ながさき歴史の旅

ホーム   > ながさき歴史散歩 >   第30回 龍馬と弥太郎、ゆかりの地"長崎"にそびえ立つ

ながさき歴史散歩

第30回 龍馬と弥太郎、ゆかりの地"長崎"にそびえ立つ

坂本龍馬像  岩崎弥太郎像

 威風堂々・・・、長崎港を間に挟んで秋空に向かいそびえ立つ像。長崎市の風頭(かざがしら)公園と高島港には幕末に活躍した土佐出身の2人の立像があります。

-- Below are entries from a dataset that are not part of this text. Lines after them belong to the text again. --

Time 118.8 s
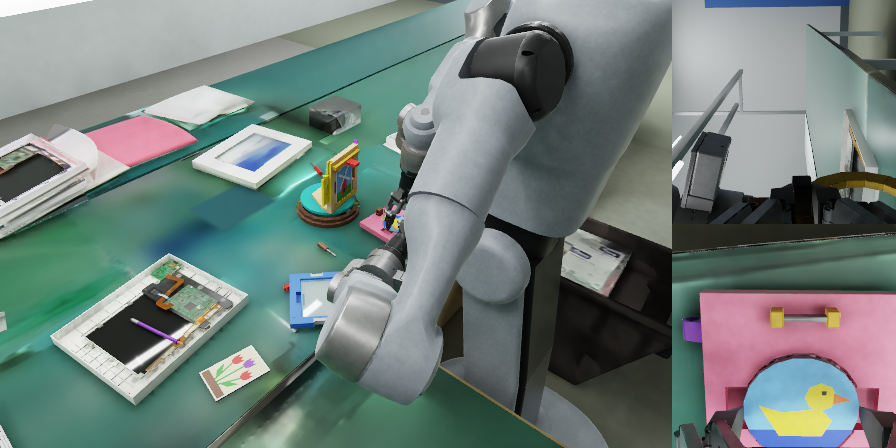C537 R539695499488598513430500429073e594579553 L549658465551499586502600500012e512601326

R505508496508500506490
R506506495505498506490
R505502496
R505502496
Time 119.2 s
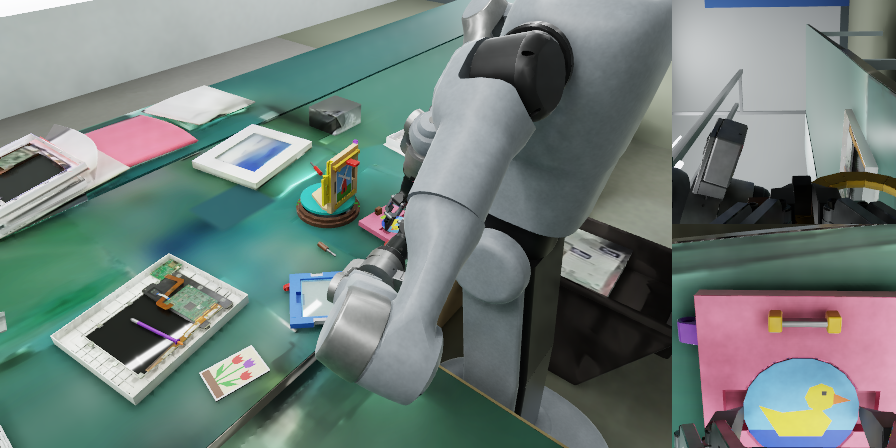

みなさんご存知の坂本龍馬と、三菱財閥の礎を築いた岩崎弥太郎(いわさきやたろう)です。龍馬像の視線は眼下に広がる長崎港を見つめていますが、その長崎港の玄関口に位置する高島に建つのが弥太郎像です。龍馬と同じように、弥太郎もまた幕末に長崎を訪れ活躍したひとりなのです。同郷の2人は長崎の地で交流を深めてきます。そして龍馬の死後、明治の新時代を迎え、弥太郎は龍馬も夢みていたといわれる海運業を興していきました。今回は2人が長崎で関わった2つの事件を振り返りながら、長崎ゆかりの地を巡ることにしましょう。

歴史のとびら

「伊呂波丸(いろはまる)事件」と「英国人水夫殺害(イカルス号)事件」

 1867年(慶応3)4月23日の夜。海援隊士を乗せた伊呂波丸が濃霧の中を航行中、突如現れた紀州藩の明光丸が横腹に衝突し、その衝撃で伊呂波丸は沈没してしまいました。龍馬ら乗組員は、相手方の船に乗り移り全員無事でした。龍馬率いる海援隊は、この事故に対して相手方に否があるとして紀州藩に抗議。土佐藩の後藤象二郎が全権となり紀州藩と交渉を行い、明光丸士官の詫び状一札と賠償金8万3千両余りを得たのです。この事件では土佐商会に着任したばかりの岩崎弥太郎も土佐藩側の一員として交渉に関わっています。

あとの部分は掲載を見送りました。